En el afán de compartir su virtud de deslumbrar y hacer reír, en la década de los 70 recorrió el país entero. Panamá se le quedó chico. En 1981 el mago Marko viaja a España, donde se quedó 16 años viviendo solo como mago. En esa nación europea llegó a ser estrella de televisión y cimentó su carrera.
Una vez de vuelta en Panamá, el show continuó. Ser mago es ser actor, por lo que también se le puede ver en numerosas puestas en escena. Pero su fuerte no deja de ser la magia.
Hoy no solo le entierra espadas a mujeres dentro de cajas (que luego salen ilesas) o hace aparecer y desaparecer huevos y monedas (esto último lo enseña al público sin éxito, ninguno de los alumnos logran hacer aparecer ni un centavo por más que lo intenten); este mago también escribe libros. No podía ser egoísta, para mantener la virtud del proceso de aprendizaje y a falta de una ‘Hogwarts’, González hace compendios de trucos de magia. Ya lleva más de 20 textos, en los que plantea los tecnicismos de los trucos. Incluso levanta guiones para otros colegas.
La magia también lo ha llevado a participar en reality shows de bailes, transmitidos en canales locales, para los que ha tenido que montar espectáculos asombrosos como parte de las coreografías.

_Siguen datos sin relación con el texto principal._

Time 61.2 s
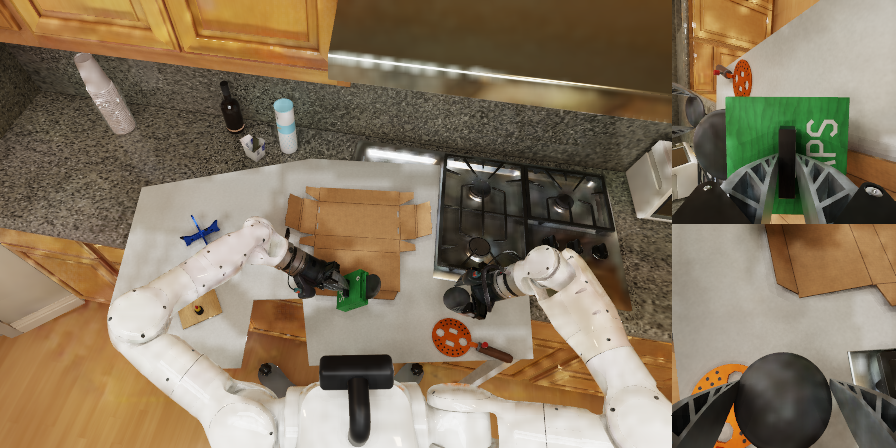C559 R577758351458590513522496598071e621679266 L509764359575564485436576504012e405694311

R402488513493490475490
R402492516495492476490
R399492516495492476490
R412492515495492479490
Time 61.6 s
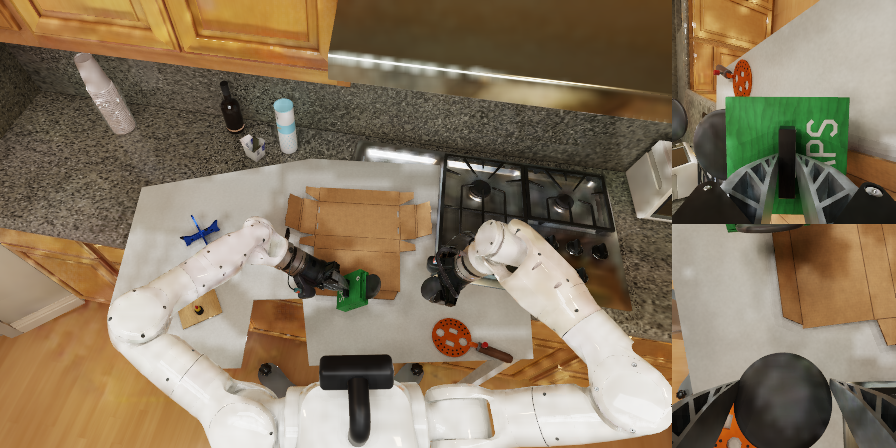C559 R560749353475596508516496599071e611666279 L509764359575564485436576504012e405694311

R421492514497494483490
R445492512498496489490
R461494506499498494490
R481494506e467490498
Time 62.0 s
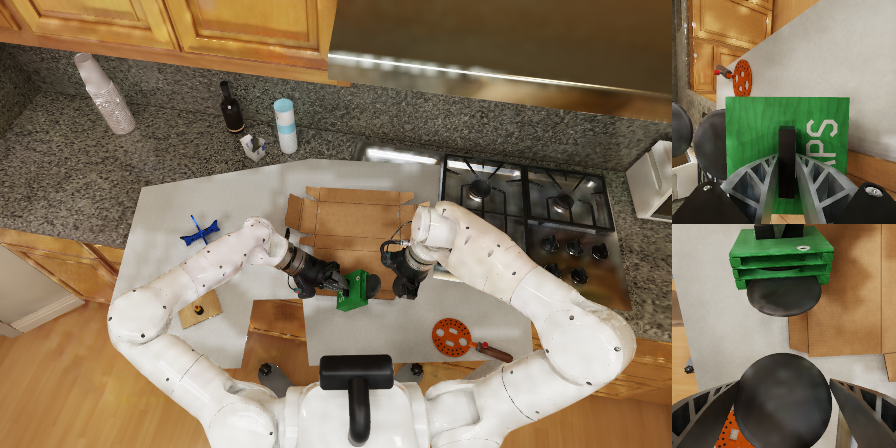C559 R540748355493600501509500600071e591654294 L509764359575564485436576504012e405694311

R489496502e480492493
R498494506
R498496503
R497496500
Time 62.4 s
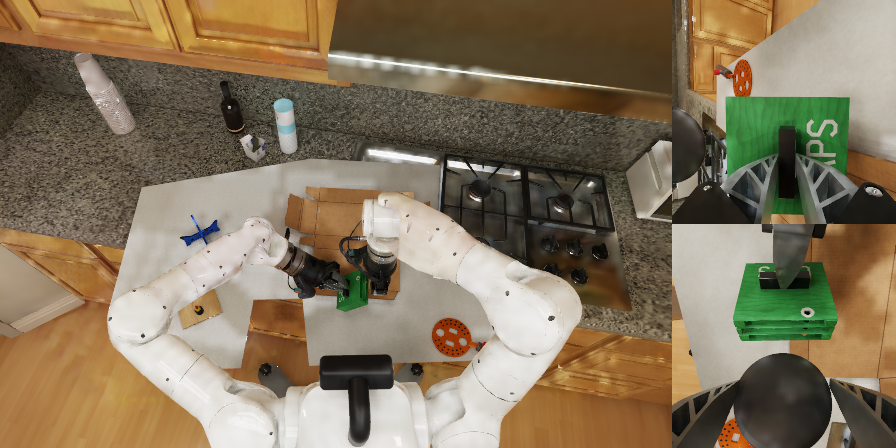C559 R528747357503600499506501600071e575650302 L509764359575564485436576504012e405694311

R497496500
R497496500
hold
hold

Es cierto que pudo haber momentos difíciles, como todo lo relacionado a las artes, pero José Antonio siempre tuvo claro que no podría hacer otra cosa, por lo menos no tan bien como esto. Tuvo que plantarse ante la oposición de sus padres para —en medio de la presentación que ofrece sábados y domingos— poder contar que lleva 45 años viviendo de la magia. Todos esos lustros le sirvieron para ganarse el respeto de otros artistas. Hoy da conferencias internacionales e imparte talleres; pero lo mejor de todo es ver a la gente reírse, ese es su pago extra, el que recibe al final del truco de la chica, la caja y las espadas.